While specific figures regarding current employee counts in North America and Europe, where Getaround also operates, have not been disclosed, the company’s recent full-year earnings report indicated a workforce of 283 full-time employees as of December 31, 2022. Since then, there have been fluctuations, including a 10% reduction in February 2023 and the subsequent acquisition of Hyrecar in May 2023. This latest round of restructuring is projected to yield approximately $7 million in annualized cost savings, albeit with associated restructuring costs estimated at up to $1 million.
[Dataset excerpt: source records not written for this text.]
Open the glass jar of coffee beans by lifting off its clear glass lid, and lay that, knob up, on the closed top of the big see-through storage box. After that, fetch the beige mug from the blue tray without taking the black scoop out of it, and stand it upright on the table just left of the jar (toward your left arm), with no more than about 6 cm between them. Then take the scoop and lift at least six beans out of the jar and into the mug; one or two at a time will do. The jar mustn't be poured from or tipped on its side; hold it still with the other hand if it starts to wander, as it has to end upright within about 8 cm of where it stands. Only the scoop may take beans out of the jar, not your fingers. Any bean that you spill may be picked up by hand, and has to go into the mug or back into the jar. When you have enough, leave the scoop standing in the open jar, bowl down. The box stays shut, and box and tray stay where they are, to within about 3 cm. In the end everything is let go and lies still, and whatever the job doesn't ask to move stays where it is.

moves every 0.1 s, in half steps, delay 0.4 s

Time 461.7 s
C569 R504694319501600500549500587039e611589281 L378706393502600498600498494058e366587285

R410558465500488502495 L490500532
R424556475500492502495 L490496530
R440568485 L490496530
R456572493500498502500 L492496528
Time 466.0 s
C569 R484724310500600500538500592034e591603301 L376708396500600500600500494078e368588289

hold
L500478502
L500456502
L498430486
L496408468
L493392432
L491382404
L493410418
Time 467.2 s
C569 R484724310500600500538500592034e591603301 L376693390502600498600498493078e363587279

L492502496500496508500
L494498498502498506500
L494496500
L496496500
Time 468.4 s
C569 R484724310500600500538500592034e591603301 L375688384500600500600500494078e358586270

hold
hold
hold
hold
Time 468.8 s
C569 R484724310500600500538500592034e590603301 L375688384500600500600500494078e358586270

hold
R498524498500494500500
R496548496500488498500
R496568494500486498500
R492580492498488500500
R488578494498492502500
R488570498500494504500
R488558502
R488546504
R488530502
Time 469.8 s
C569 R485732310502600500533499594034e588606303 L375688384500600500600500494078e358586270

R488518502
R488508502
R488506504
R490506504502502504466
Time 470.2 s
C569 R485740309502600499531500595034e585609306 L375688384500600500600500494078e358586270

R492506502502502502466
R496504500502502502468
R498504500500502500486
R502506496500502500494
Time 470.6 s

Getaround’s CEO, Sam Zaid, emphasized that the decision to implement workforce reductions was driven by a strategic focus on achieving profitability and sustainable growth. Despite challenges, the company has made notable strides, including enhancements in revenue growth, unit economics, and operational efficiency. Significant investments have been made in technological advancements, such as the introduction of Trustscore AI to enhance marketplace safety and economics and the launch of a new global app facilitating seamless trip coordination across regions. Additionally, Getaround’s expansion into gig carsharing has empowered gig workers across the United States to access rental vehicles for services like Uber and DoorDash, positioning the company as a leader in this emerging market segment.
While revenue growth has been robust, profitability remains a key objective for Getaround. The company’s third-quarter earnings report demonstrated a substantial 42% year-over-year increase in revenue. However, operating expenses amounted to $42.9 million during the same period, resulting in a net GAAP loss of $27.3 million. Even when employing more lenient profit calculations, Getaround remained unprofitable in the third quarter, with an adjusted EBITDA of -$11.3 million.
Getaround’s decision to implement a workforce reduction strategy represents a strategic pivot aimed at fortifying its position in the competitive car-sharing market. By prioritizing profitability and operational efficiency, the company aims to weather challenges and emerge stronger in the long run. While the workforce reduction may bring short-term adjustments, it is expected to yield substantial cost savings and pave the way for sustainable growth. Getaround’s innovative approach, coupled with its recent advancements in technology and expansion into new market segments, positions it favorably for future success. As the company navigates the road ahead, it remains focused on delivering value to its stakeholders and driving continued innovation in the sharing economy.